- Church: Roman Catholic Church
- Diocese: Diocese of Iquique
- Appointed: 23 October 2006
- Term ended: 9 October 2012
- Predecessor: Juan Barros Madrid
- Successor: Guillermo Patricio Vera Soto

Orders
- Ordination: 14 December 1996
- Consecration: 18 November 2006 by Francisco Javier Errázuriz Ossa
- Laicized: 11 October 2018

Personal details
- Born: 29 October 1964 (age 61) Iquique, Chile

= Marco Antonio Órdenes Fernández =

Chilean priest

Marco Antonio Órdenes Fernández (born 29 October 1964) is a native of Chile and a former prelate of the Catholic Church. He was Bishop of Iquique from 2006 to 2012. When appointed at the age of 42, he was the youngest bishop in the history of Chile. Accusations that he had sexually abused minors forced his resignation in 2012. Civil procedures concluded when prosecutors could not establish a case against him, but church proceedings ended with his removal from the clerical state in 2018.

== Biography ==
Órdenes was born in Iquique on 29 October 1964. After obtaining a degree in obstetrics and childcare at the University of Tarapacá, he entered the Pontifical Major Seminary of Santiago de Chile, where he completed his philosophical and theological studies, earning a bachelor's degree in theology.

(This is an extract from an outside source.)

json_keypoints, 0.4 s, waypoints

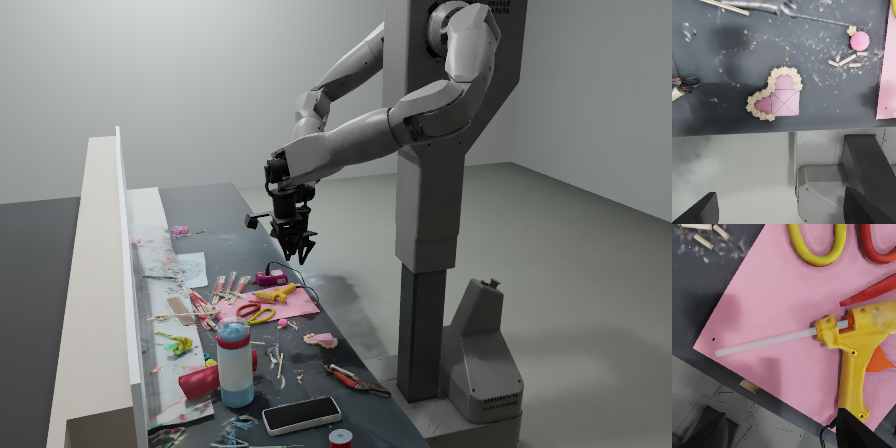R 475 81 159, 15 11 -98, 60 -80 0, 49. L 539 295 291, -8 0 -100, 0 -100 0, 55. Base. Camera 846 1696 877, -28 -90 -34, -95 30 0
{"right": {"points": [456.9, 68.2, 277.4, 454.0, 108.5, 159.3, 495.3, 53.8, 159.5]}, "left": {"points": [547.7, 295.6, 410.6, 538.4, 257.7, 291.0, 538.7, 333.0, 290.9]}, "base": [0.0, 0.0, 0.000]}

On 14 December 1996 he was ordained a priest for the Diocese of Iquique. There he was Rector of the Marian Shrine of "La Tirana", Director of the Lay School of Formation and Diocesan Secretary for the Pastoral Coordination. After Iquique's Bishop Juan Barros Madrid was transferred the Military Ordinariate of Chile, Órdenes became Diocesan Administrator on 17 November 2004.

On 23 October 2006, Pope Benedict XVI named him Bishop of Iquique. When made a bishop at the age of 42 he was the youngest bishop ever appointed in Chile.

He received his episcopal consecration on 18 November from Francisco Javier Errázuriz Ossa. While bishop he supported the reconstruction of churches and parish buildings that were destroyed by the earthquake that hit the Tarapacá Region in June 2005.

On 2 October 2012, Rodrigo Pino charged publicly that Ordenes had repeatedly abused him sexually when he was as young as 15 and an acolyte at the Iquique cathedral. Pino asked only that Ordenes be removed from the priesthood. By then the Apostolic Nuncio to Chile, Archbishop Ivo Scapolo, had conducted a four-month-long church investigation and sent his findings to the Vatican.

On 3 October Scapolo asked Ordenes to resign and to avoid publicity while his case was reviewed. Instead Ordenes gave a newspaper interview that appeared three days later. He said that whatever he did with Pino he had done nothing "not with a minor" (no con un menor de edad). On 8 October 2012, Órdenes submitted his resignation as Bishop of Iquique citing health problems and Pope Benedict XVI accepted it the next day. (Note: The Archbishop of Antofagasta, Pablo Lizama Riquelme served as Apostolic Administrator of Iquique from 9 October 2012 until Guillermo Vera Soto, named Bishop of Iquique on 22 February 2014, was installed there on 29 March.) Órdenes was not seen in public in Iquique on 14 November 2013 when he presided at his mother's funeral in the La Tirana shrine. As of 2018, he was reported to be living "a life of penitence and prayer" in Peru.

On 26 January 2018, civil prosecutors dismissed their case against Ordenes after determining they could not verify the charges against him. Ordenes never complied with a subpoena requiring him to submit to questioning.

On 11 October 2018, Pope Francis laicized Órdenes "as a consequence manifest abuse of minors". He is no longer a priest and cannot appeal that decision.